Existing Loans: Are there any existing loans going on. If yes, the monthly EMI (Equated Monthly Installment)
Fixed Obligation: How much is the monthly fixed obligations of the customers? It includes all payments like rent, existing loan EMI, monthly utility bill payments like mobile, electricity, gas, and the basic cost of livelihood.
Financial Savvy: Is the person financially savvy? Does he have insurance? Any regular mutual fund investments, PPF, or any other tax-saving instrument under section 80C.

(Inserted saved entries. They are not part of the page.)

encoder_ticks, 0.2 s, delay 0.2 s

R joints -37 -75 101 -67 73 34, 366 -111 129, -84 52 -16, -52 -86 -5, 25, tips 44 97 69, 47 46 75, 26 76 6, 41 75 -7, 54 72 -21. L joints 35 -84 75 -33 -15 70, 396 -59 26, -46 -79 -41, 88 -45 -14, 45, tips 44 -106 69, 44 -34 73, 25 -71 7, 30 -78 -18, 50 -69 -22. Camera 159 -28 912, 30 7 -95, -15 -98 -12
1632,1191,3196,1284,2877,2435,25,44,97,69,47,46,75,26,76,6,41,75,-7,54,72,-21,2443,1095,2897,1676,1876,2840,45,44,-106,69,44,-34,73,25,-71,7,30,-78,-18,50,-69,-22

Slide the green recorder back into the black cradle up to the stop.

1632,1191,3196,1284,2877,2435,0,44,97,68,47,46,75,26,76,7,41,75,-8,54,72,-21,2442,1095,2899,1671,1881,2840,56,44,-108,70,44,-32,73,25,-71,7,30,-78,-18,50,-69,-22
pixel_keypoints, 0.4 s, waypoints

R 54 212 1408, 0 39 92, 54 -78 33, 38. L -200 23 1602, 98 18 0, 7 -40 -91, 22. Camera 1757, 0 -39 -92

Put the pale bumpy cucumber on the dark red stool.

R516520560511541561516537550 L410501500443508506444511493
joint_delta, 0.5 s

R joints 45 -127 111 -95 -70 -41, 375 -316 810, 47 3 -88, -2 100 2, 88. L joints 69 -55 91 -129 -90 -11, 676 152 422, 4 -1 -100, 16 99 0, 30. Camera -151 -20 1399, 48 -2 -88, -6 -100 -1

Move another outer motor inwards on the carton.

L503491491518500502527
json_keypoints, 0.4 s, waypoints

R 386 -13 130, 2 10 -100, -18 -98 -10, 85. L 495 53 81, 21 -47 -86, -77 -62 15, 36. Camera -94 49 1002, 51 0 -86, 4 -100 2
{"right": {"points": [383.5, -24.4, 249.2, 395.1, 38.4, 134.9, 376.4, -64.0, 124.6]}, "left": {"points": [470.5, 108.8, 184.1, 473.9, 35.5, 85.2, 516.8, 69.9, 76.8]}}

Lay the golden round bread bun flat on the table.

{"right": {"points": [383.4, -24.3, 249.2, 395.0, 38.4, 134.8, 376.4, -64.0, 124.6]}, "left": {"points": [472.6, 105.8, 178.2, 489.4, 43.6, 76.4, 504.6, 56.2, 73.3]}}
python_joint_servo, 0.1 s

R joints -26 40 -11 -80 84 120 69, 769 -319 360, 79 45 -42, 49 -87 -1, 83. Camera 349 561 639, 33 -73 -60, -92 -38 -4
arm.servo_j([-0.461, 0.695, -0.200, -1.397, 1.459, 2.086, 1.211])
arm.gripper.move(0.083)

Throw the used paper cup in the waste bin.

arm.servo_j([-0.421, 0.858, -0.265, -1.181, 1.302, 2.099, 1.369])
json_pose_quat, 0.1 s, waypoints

Automated Bank Statement Analysis
The manual process of transcribing data from PDF to excel, eyeballing the statement, scanning for keywords, and performing monotonous mathematical calculations on Excel/Calculator is time-consuming and prone to error. The challenge increases manifold if the bank statement is provided in a scanned image format as we cannot even do copy-paste of data from Image to Excel.
Many Banks & NBFC, realizing this challenge has developed their automated solutions or tied up with technology companies to build parsers to read the bank statement. There are many PDF Reader and OCR Reader solutions available in the market which can read data from PDF and Image respectively.
On a detailed automated parsing (analysis) of the bank statement, we can build a 360-degree view of the customer. Shown below is an indicative Customer Single View (360-degree view).
The next step in automated credit analysis is to compute the Credit Score using a machine learning model. The credit score is an indicator of the creditworthiness of the customer. Logistic Regression machine learning technique is the most used technique by Banks & NBFCs to build Credit Scorecards.